A numeric description of the reason the user cannot post, for the most important reason (the rule with lowest weight; see BaseRule.weight). Undefined if canPost is True.

Only one CanPost adaptor is needed for all group-types. That is because the it implements the strategy pattern to determine the applicable rules.

Chaining Rules

The core GroupServer group types use the following inheritance hierarchy for their interfaces:

gs.group.base.interfaces.IGSGroupMarker
   △        △
   │        │
   │       gs.group.type.discussion.interfaces.IGSDiscussionGroup
   │        △
   │        │
   │       gs.group.type.announcement.interfaces.IGSAnnouncementGroup
   │
  gs.group.type.support.interfaces.IGSSupportGroup

This product (gs.group.member.canpost) provides one rule for the IGSGroupMarker — which prevents people who have been explicitly blocked from posting (see the example above). All other group types inherit this rule because their marker-interfaces inherit from the IGSGroupMarker.

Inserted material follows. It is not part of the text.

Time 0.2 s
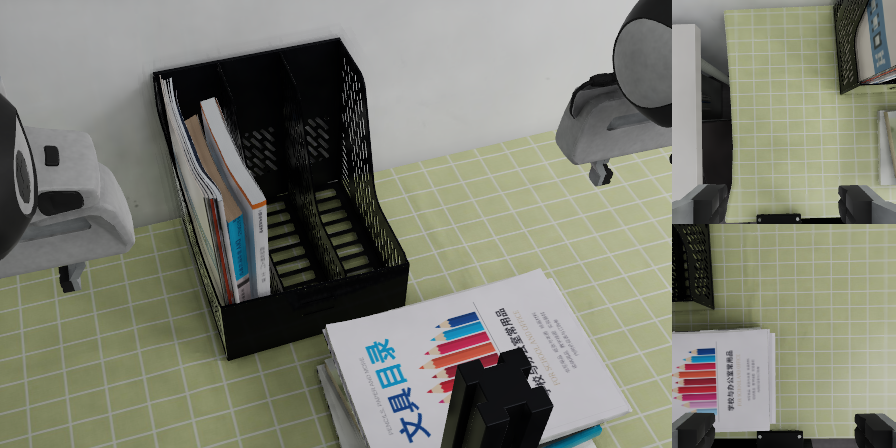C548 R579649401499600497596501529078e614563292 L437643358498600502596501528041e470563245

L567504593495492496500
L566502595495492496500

The discussion group (IGSDiscussionGroup) provides the most rules: six in all. All these rules are inherited by the announcement group because its marker-interface (IGSAnnouncementGroup) inherits from the discussion group. The announcement group also provides its own rule, to ensure that only posting members can post.

The support group (IGSSupportGroup) provides no extra rules, so it just has the rule that is provided by this package for all the IGSGroupMarker groups.

[1]The user is almost always a Products.CustomUserFolder.interfaces.IGSUserInfo instance.
[2]The group will be a group-folder that has been marked with an interface that is generally specific to the type of group.
[3]It easier to use ZCML to set up the adaptor for each rule because rules can be mixed and matched by different group-types. By using ZCML the mixing-and-matching can be done with very little Python code.